Histology and immunohistochemistry
Tissues were fixed in 4% paraformaldehyde, embedded in OCT, sectioned in 10 μm thicknesses, and stained with hematoxylin and eosin by standard methods. Immunohistochemistry was performed by standard procedures, with rat antimouse CD31 (1:200 dilution; Chemicon International) or rabbit antimouse HIF1α antibody (1:200 dilution; Chemicon International) as the primary antibody.
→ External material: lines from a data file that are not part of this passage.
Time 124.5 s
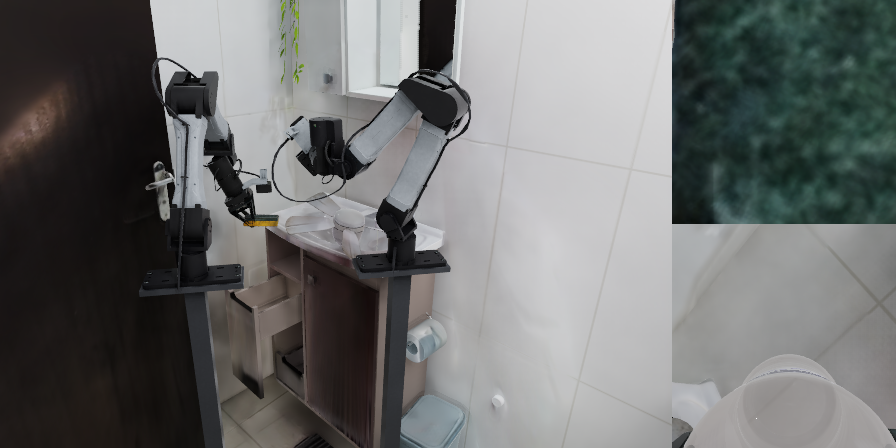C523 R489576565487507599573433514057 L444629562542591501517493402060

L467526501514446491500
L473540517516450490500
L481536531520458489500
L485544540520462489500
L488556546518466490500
Secondary antibodies included horseradish peroxidase–conjugated goat antirat IgG or antirabbit IgG (Boster BioTec, Wuhan, China). Samples were developed using a standard DAB reagent and were observed under a microscope. Microvessels were counted by different technicians to evaluate density, based on “hot fields,” which showed the most concentrated vessel regions. For quantification, pictures were captured and then pixels were counted by Image-Pro Plus 6.0 software (MediaCybernetics Inc., Bethesda, MD).
Statistics
Images were imported into Image Pro Plus 6.0 software, and pixels for each color were analyzed to quantitatively represent positively stained cells. Statistical analysis was performed with the SPSS 12.0 program. Results are expressed as mean ± SD. Comparisons between groups were undertaken using an unpaired Student's t-test. P < 0.05 was considered statistically significant.